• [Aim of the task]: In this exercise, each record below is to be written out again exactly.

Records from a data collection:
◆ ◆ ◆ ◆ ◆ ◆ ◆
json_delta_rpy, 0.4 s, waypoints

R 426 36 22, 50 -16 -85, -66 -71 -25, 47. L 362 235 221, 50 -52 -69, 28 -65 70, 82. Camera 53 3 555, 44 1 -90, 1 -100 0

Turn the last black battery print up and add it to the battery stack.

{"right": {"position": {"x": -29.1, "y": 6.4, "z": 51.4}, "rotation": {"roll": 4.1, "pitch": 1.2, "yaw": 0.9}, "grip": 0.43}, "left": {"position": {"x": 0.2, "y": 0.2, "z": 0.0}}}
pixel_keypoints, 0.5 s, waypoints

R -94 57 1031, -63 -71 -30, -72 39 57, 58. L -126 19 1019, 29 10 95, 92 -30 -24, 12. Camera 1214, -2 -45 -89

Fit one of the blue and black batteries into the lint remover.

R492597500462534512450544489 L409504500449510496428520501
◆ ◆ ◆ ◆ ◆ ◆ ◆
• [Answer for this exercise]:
json_delta_rpy, 0.4 s, waypoints

R 426 36 22, 50 -16 -85, -66 -71 -25, 47. L 362 235 221, 50 -52 -69, 28 -65 70, 82. Camera 53 3 555, 44 1 -90, 1 -100 0

Turn the last black battery print up and add it to the battery stack.

{"right": {"position": {"x": -29.1, "y": 6.4, "z": 51.4}, "rotation": {"roll": 4.1, "pitch": 1.2, "yaw": 0.9}, "grip": 0.43}, "left": {"position": {"x": 0.2, "y": 0.2, "z": 0.0}}}
pixel_keypoints, 0.5 s, waypoints

R -94 57 1031, -63 -71 -30, -72 39 57, 58. L -126 19 1019, 29 10 95, 92 -30 -24, 12. Camera 1214, -2 -45 -89

Fit one of the blue and black batteries into the lint remover.

R492597500462534512450544489 L409504500449510496428520501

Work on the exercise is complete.